Monday, September 1, 2014

Computational Image Analysis is a Centerpiece of Cell Biology

For most biologists, especially cell biologists, it doesn't take long before one realizes how important visual processing is for interpreting scientific data. Likely in the first few weeks of an undergraduate molecular biology lab, young scientists learn the importance of being able to differentiate a "good" gel from a "bad" one by the look of the bands. At a slightly more expert level, we are trained to discriminate the "look" of healthy cells from problematic cells under a microscope. The most seasoned scientists develop the uncanny skill of scanning hundreds of fluorescently stained cells and mentally processing a) if the experiment ran correctly, and b) find a "representative" field of view that can be used in a publication. Typically, this skill will be explained as intuition, and most scientists can also quickly tick off a list of instances when such a process has led to novel discoveries and countless publications.

The success of visual intuition is one of the most amazing aspects of the human brain. In fact, the performance of human/animal brains in these tasks is far superior to modern computers, famously illustrated by the Google "cat recognition problem". A recent publication from IBM Research in Science replicated neural architecture in a computer chip, and not surprisingly the test case of its performance was to test image recognition. Given this trajectory of computational and engineering efforts, it won't be long until the algorithms of visual intuition are more rigorously quantified (and more broadly exploited).

In the cell biology field, an excellent tool to help scientists grasp computational image analysis is the CellProfiler free-ware developed by MIT/Broad Institute. This program offers fairly powerful analysis tools (which most companies were charging thousands of dollars), and also is structured in a way to maximize learning potential of novice to intermediate users. Most importantly, widespread access is removing the mystery of image analysis to a whole generation of scientists.
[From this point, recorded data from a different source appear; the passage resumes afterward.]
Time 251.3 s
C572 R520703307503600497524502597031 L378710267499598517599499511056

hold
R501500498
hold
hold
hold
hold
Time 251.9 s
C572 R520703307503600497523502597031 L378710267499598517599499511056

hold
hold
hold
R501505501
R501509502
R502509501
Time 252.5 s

One of the first reactions when a biologist applies computational image analysis on a data set is disbelief. Even after the kinks of the routine are ironed out, and the analysis is performed on a "known" data set (for example one that was previously published), the results often won't look right to the user. A typical case being where an experimental condition promotes the expression of a target protein. In data from populations averages (e.g. Western blots), it should be obvious that there is 5X enhancement of expression after treatment. Subsequently looking at microscope images, one can clearly see the difference between control and experiment groups-- often highlighted in a prototypical case in the figure of a publication. However, upon doing the image analysis on hundreds of cells, a common result is that there is tremendous heterogeneity in the sample. An average 5X enhancement may result from 20X from a small subset, and no change in a surprisingly large percentage of cells. The opposite cause is also often true-- a large phenotypic change is caused by a small shift of response across the entire population of cells. These types of results, while not contradictory to the previous experimental data, often make scientists uneasy.
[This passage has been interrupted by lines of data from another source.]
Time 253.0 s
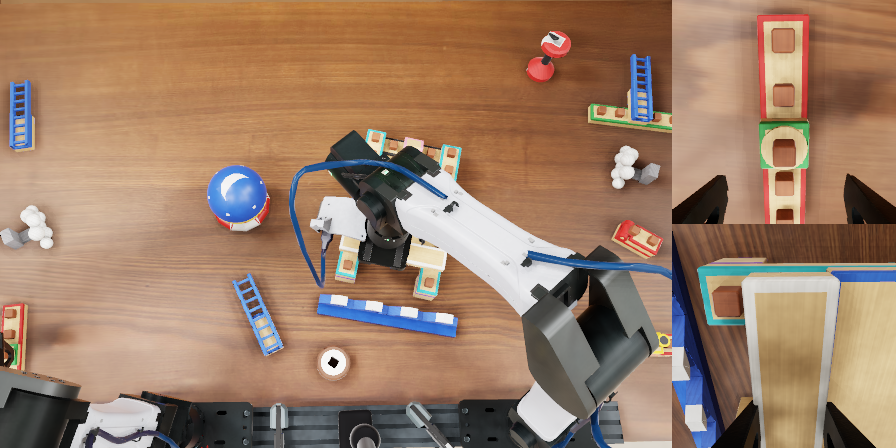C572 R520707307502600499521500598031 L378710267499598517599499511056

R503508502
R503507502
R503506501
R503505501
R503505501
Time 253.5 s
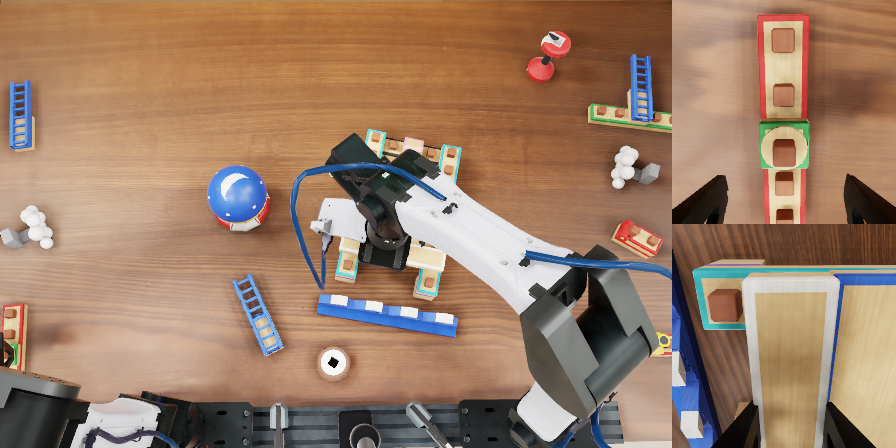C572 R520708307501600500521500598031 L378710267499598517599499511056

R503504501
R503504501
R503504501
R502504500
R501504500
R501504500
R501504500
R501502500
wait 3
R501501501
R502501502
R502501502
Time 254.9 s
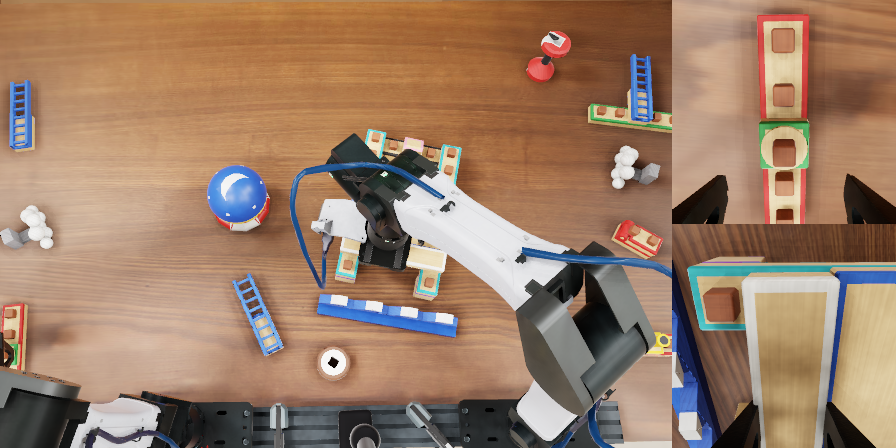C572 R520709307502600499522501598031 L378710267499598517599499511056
As computational methods become more commonplace in understanding and engineering biological systems, it is important to embrace the messiness of single cell data. While it may initially feel counterproductive to more traditional intuitive methods (compound A causes translocation of TF Y is "cleaner" than A increases the likelihood of translocation in X% of cells by P to Q fold), the reality is that our intuition is operating by the same logic as (well crafted) computational methods. The power of combining human and machine analysis to cell data should be to improve efficiency in discovery. Such an approach has (slowly) started to take root in histopathology, and will surely find many more applications in the life sciences.